Titus 3:8 This is a trustworthy saying. And I want you to stress these things, so that those who have trusted in God may be careful to devote themselves to doing what is good. These things are excellent and profitable for everyone.
Today we pay a return visit to What’s Best Next, the Christian Leadership blog of Matt Perman. Click the title below to read at source:
Why is Theology Central to the Christian Life? Because, as J. Gresham Machen said so well, Christianity is not just — or chiefly — an ethical code, but rather “a way of life founded on a message.”
Christianity is based on news. On something outside of us. On truth. And that’s theology.
Since Christianity is a way of life founded on a message, you can’t uphold the way of life if you disconnect it from the message. It’s like cutting a plant from its roots. It won’t last.
Further, Titus 3:8 shows us that sound doctrine (with exhortation) leads obedience when it is understood and believed.

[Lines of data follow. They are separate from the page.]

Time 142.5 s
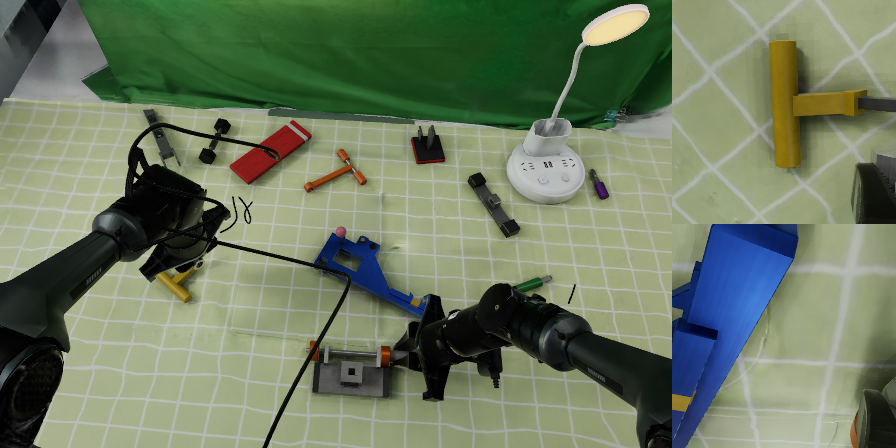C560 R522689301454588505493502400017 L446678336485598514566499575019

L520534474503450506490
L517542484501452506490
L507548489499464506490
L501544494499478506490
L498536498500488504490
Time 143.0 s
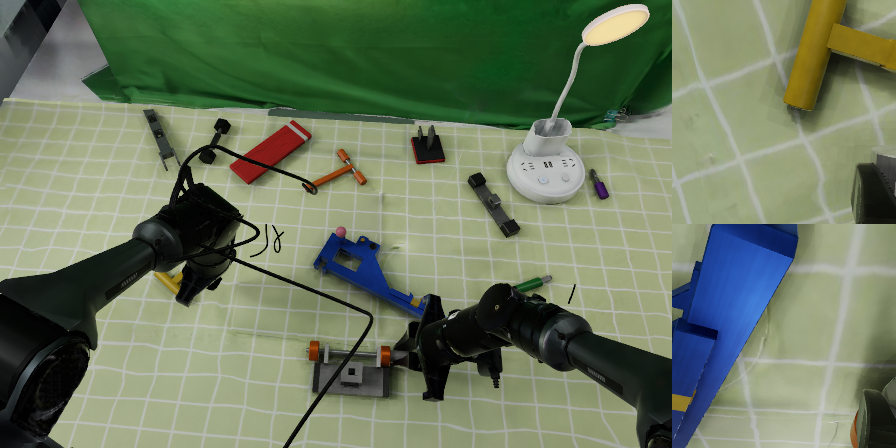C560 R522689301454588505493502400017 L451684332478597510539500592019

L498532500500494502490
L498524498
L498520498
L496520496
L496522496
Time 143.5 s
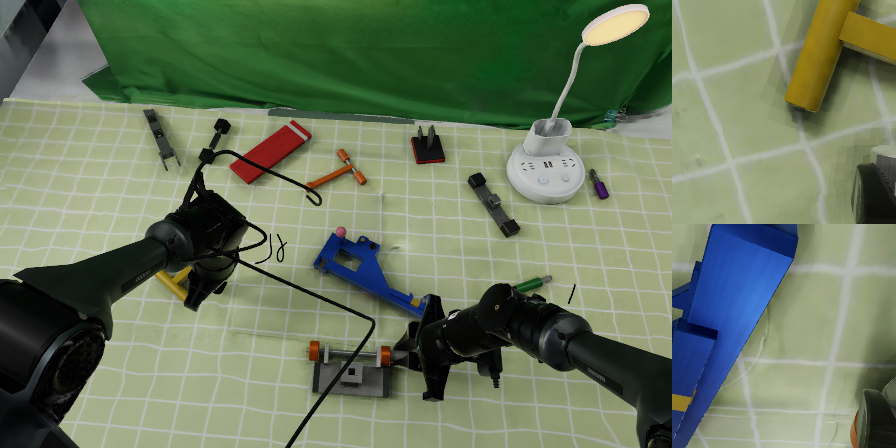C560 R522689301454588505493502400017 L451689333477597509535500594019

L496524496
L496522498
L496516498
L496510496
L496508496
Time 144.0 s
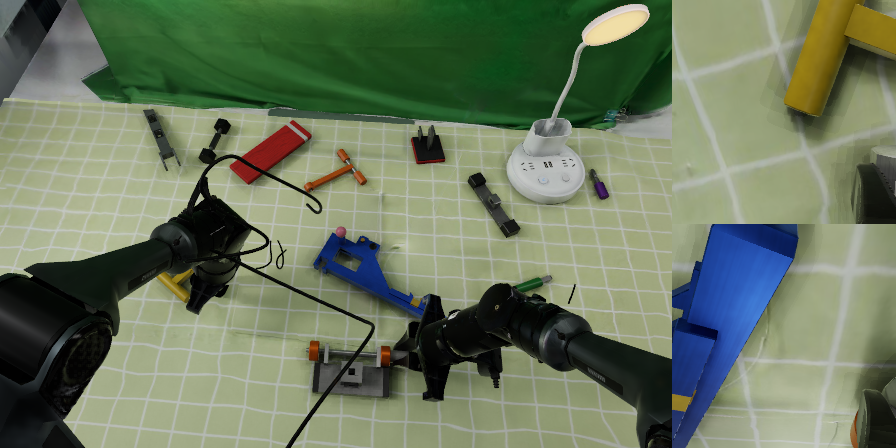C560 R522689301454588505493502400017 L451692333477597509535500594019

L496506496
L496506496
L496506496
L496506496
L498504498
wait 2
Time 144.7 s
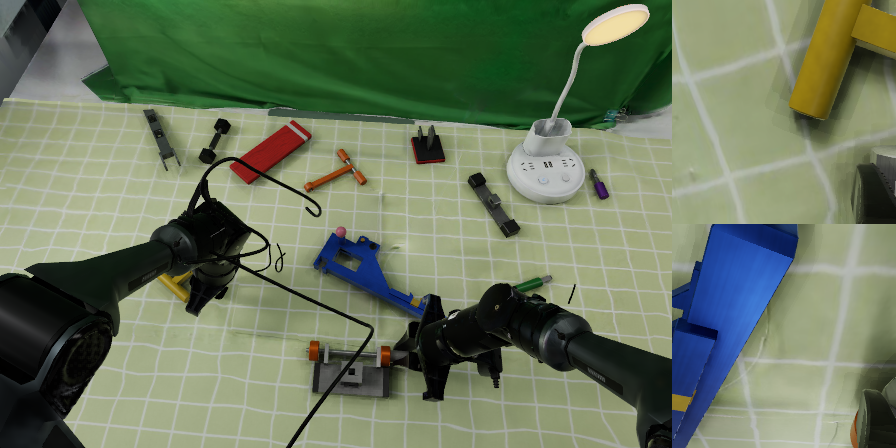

Note how Paul tells Titus there to teach the doctrine of justification so that God’s people will excel in good works.
How is theology the foundation of obedience? Because it builds the joy and hope that fuel obedience. Theology builds faith, and faith fuels obedience. The Christian life is a life of faith, and therefore doctrine is essential.
Of course it is not enough to just hear truth. We also must believe it and act on it. In turn, as we do so we find that application yields more spiritual discoveries.
So, interestingly, if you care about theology, applying what you learn leads to both love and, in turn, greater theological insight. But the ultimate aim of it all is love (1 Timothy 1:5).
1 Tim. 1:5 The goal of this command is love, which comes from a pure heart and a good conscience and a sincere faith.